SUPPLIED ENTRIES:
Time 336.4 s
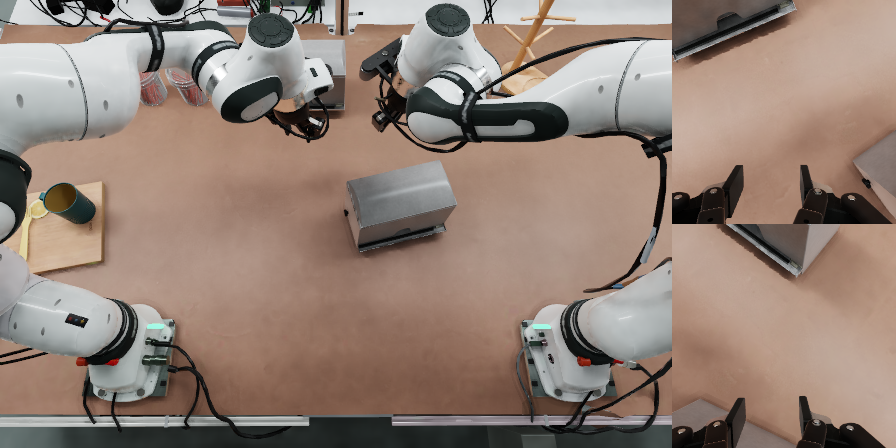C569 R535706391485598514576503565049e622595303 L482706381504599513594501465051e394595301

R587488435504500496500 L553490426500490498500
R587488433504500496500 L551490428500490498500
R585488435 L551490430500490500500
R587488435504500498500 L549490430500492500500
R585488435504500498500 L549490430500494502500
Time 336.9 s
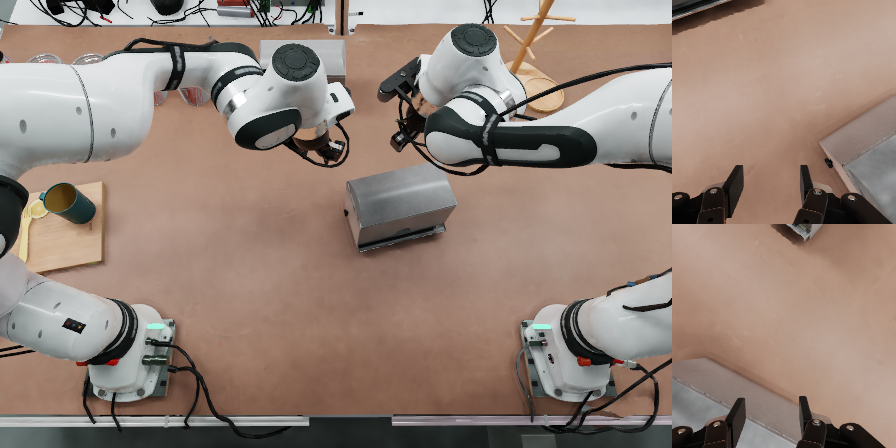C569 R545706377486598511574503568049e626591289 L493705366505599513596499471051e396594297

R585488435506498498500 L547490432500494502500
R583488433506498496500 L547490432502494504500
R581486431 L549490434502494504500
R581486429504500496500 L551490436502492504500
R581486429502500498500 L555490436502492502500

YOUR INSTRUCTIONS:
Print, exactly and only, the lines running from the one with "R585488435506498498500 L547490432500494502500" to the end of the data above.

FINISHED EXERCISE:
R585488435506498498500 L547490432500494502500
R583488433506498496500 L547490432502494504500
R581486431 L549490434502494504500
R581486429504500496500 L551490436502492504500
R581486429502500498500 L555490436502492502500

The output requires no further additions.